Teria inventado um jeito simpático de sair daquela situação. Mas não quis. E o tal velhinho me pegou pelo braço, como quem pede atenção: "Tá vendo aquela senhora de roxo? Olha como ela está preocupada em dançar bonito, em fazer o passo certinho. E olha como os ombros dela estão duros, como o parceiro está tenso e acuado". Então meu desconhecido apontou para outro casal: "Esses sabem dançar".

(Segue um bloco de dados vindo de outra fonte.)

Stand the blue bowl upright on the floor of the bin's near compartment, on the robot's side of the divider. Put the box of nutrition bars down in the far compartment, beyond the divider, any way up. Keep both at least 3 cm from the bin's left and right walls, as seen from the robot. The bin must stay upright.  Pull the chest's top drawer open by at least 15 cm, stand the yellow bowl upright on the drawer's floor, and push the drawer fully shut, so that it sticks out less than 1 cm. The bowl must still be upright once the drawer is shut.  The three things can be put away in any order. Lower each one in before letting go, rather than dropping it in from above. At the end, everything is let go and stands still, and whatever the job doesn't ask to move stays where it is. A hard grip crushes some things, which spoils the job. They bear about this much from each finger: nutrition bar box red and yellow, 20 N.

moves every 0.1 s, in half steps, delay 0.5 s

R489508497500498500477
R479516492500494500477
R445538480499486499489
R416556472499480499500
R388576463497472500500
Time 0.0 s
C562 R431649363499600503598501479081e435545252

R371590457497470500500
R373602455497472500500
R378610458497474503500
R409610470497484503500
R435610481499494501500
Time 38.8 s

De rostos colados, meio sem ritmo e trombando vez ou outra nos vizinhos dançarinos, eles improvisavam uma coreografia qualquer. Um-dois pra cá, um-dois pra lá. As mãos do negro bigodudo, pousadas sobre as voluptuosas nádegas da senhorinha, comandavam o balanço e saíam de lá apenas pra rodopiá-la. "Você vê como ela gira de olhos fechados? Quem nunca se deixa levar perde o melhor da música - e da vida". Cavalheiro, ele se despediu com um sorriso e emendou, já a caminho de uma mesa: "Ainda bem que aquela doçurinha ali não está trabalhando agora. Adoro essa música".